- Developer: The Learning Company
- Publisher: The Learning Company
- Platforms: MS-DOS, Windows, Classic Mac OS
- Release: 1992:MS-DOS 1994: Windows 3.x, Mac 1996–1997: Windows, Mac
- Genres: Educational, adventure
- Mode: Single-player

= Treasure MathStorm! =

1992 video game

Treasure MathStorm! is an educational video game to teach children ages five to nine mathematical problem solving. This sequel to Treasure Mountain! is the sixth installment of The Learning Company's Super Seekers games and the second in its "Treasure" series.

The objective of Treasure MathStorm! is to return all of the treasures hidden across the mountain to the treasure chest in the castle at the top of the mountain. Although it runs smoother and has better graphics, basic gameplay is very similar to that of its predecessor. In 1994, an enhanced and more Windows-friendly version was released on CD-ROM.

==Gameplay==
The game takes place in a magical realm called Treasure Mountain. As the game opens, the Master of Mischief, the common antagonist to the Super Seekers games, uses a weather machine to freeze the mountain in snow and ice and scatters the castle's treasures all over the mountain. The player takes on the role of the Super Seeker, whose job is to find the scattered treasures and return them to the castle's treasure chest in order to thaw out the mountain.
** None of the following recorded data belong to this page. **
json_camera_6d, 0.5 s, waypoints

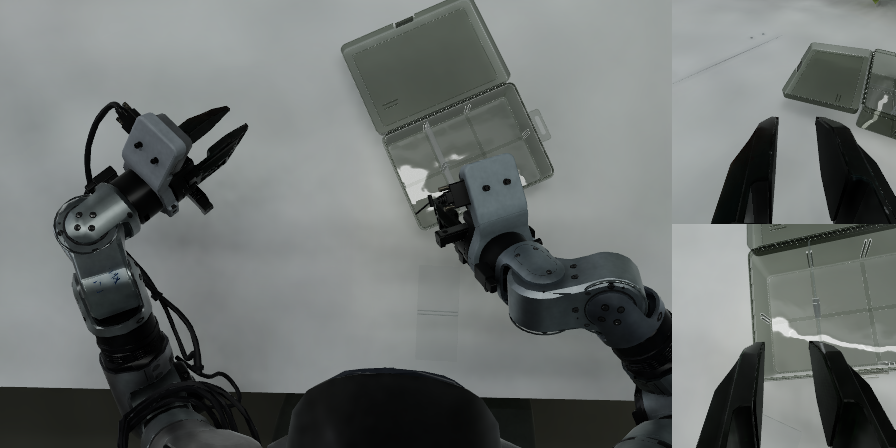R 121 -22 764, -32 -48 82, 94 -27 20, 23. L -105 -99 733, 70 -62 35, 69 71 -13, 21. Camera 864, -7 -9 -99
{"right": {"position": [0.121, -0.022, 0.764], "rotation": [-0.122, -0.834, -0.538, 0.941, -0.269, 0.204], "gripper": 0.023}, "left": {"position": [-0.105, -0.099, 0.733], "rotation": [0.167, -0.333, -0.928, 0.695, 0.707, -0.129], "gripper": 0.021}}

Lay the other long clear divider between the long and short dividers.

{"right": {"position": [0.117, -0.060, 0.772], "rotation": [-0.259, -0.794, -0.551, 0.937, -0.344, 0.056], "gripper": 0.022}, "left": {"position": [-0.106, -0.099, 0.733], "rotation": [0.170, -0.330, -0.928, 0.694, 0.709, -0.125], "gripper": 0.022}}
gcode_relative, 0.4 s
The mountain itself consists of three levels. The player cannot climb higher until he has gathered the supplies, like ice axes, ladders, or catapult parts, useful for scaling the mountain. To obtain these items, the players must help out the local inhabitants complete math-related tasks such as adjusting clocks to a given time, balancing scales, and counting crystals.
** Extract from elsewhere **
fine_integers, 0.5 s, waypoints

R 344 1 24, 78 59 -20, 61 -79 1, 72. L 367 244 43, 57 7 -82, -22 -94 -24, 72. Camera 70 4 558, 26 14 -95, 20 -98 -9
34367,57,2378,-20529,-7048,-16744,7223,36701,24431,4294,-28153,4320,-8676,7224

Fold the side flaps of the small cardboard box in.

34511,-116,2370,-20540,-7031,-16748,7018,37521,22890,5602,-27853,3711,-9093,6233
In order to find treasures, the player must place a specific amount of snowballs at a certain location. To find out how many snowballs are needed, the player must catch an elf carrying a scroll. If he answers the riddle correctly, he will be told how to find treasures on that particular level.
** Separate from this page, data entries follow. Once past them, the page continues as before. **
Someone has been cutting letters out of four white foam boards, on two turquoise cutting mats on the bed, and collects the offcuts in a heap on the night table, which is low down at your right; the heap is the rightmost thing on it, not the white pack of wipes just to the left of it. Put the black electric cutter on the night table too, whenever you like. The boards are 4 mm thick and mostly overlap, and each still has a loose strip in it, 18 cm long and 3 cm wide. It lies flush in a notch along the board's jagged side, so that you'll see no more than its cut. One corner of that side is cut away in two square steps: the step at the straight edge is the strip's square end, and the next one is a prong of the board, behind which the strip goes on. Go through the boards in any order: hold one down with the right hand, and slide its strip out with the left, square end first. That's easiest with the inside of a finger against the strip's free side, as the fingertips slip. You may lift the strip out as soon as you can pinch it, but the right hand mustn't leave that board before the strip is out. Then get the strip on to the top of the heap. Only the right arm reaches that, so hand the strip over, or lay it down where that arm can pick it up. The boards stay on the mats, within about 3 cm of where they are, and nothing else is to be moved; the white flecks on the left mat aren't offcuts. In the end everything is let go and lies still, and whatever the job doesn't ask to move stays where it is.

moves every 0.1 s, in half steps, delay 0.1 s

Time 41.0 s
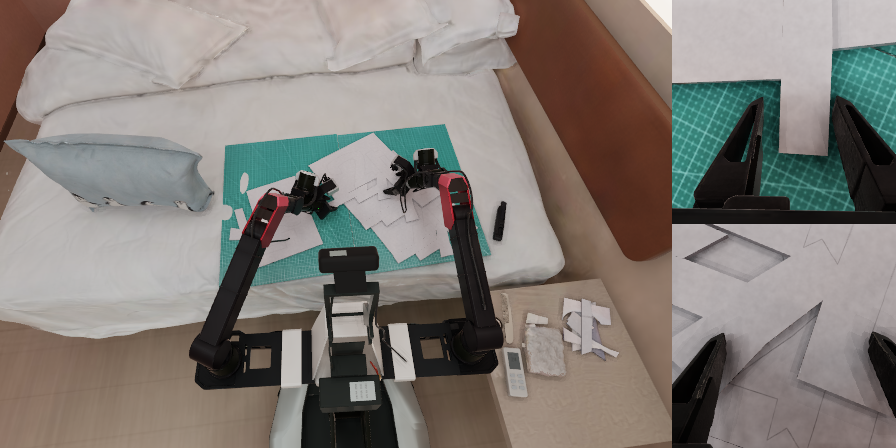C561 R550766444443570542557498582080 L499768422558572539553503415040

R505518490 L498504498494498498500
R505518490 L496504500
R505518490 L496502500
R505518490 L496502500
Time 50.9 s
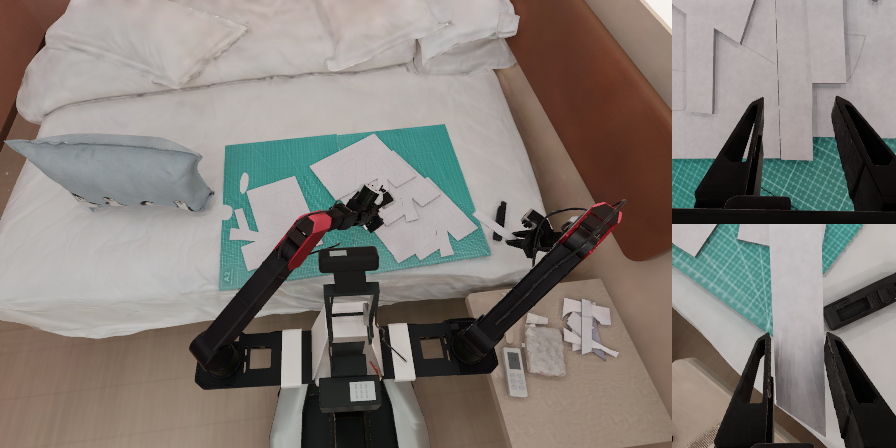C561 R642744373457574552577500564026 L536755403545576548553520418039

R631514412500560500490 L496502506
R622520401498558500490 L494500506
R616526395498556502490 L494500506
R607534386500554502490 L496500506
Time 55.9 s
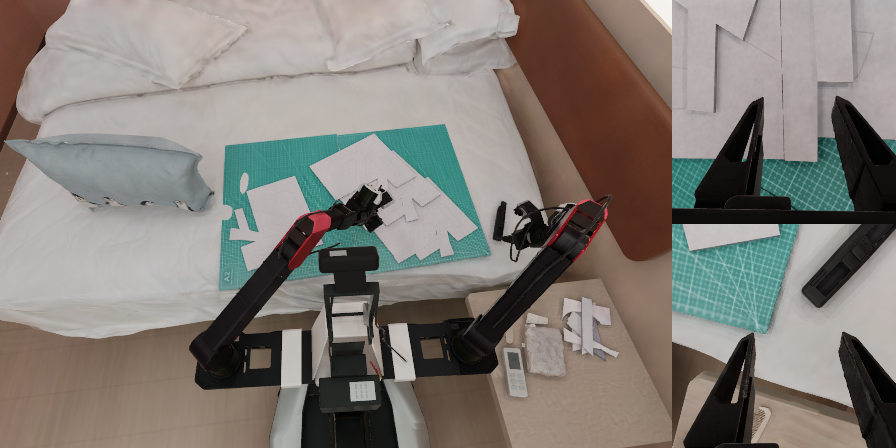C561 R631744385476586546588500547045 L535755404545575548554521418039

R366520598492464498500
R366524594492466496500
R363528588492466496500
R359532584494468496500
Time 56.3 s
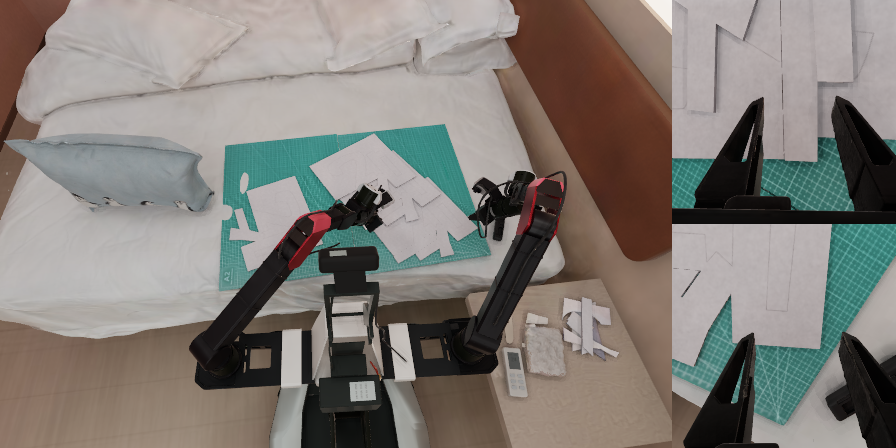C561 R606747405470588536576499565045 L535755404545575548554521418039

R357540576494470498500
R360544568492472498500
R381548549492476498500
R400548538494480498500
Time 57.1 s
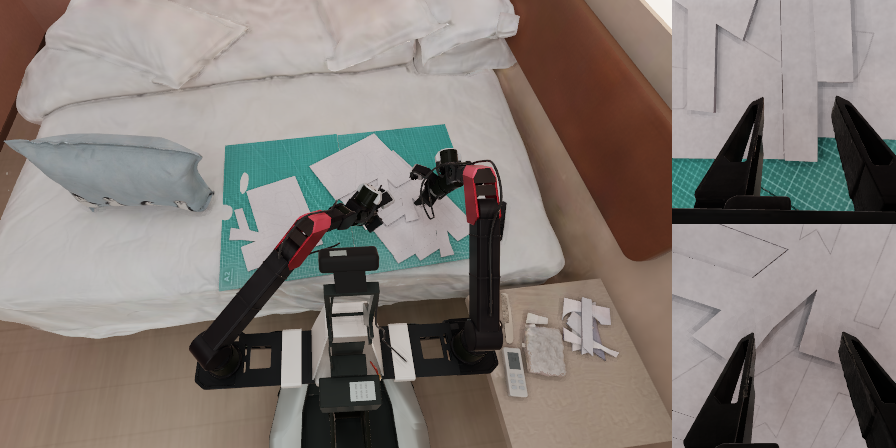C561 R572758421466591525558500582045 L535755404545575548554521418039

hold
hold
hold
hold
Once the player reaches the top of the castle on the highest level of the mountain, he deposits all treasures found into the castle's treasure chest and is given a prize as a reward for completing the three stages. This prize is kept on display in the player's clubhouse, showing how many times he has ascended the mountain. These prizes are usually children's toys, such as flutes or toy trains. From this point, the player may exit the clubhouse and start again from the bottom of the mountain. At higher ranks, the game becomes more difficult, as there will be more treasures to find, harder riddles to answer, and snowbullies that steal money.

==Development==
===Treasure series===
Treasure MathStorm! is the second of four games in The Learning Company's "Treasure" series along with Treasure Mountain!, Treasure Cove!, and Treasure Galaxy!. The "Treasure" series is a subgroup of the company's Super Solvers series. All the games in this series are math and reading comprehension oriented educational adventure games aimed at younger children. Games in the treasure series all have the same three stage gameplay format where a special object, whose location can be deduced by answering educational riddles, is needed to reach the next stage.

===Music===
Treasure MathStorm implements a number of classical pieces, most notably, Johann Sebastian Bach's Invention No. 8.

==Reception==
Treasure MathStorm! was reviewed in the Oppenheim Toy Portfolio Guide Book where it was praised for its "richly illustrated full-color programs that feature sound-card support". The authors claimed that "it works!" and that it was "highly recommended for 6–8 [year old children]".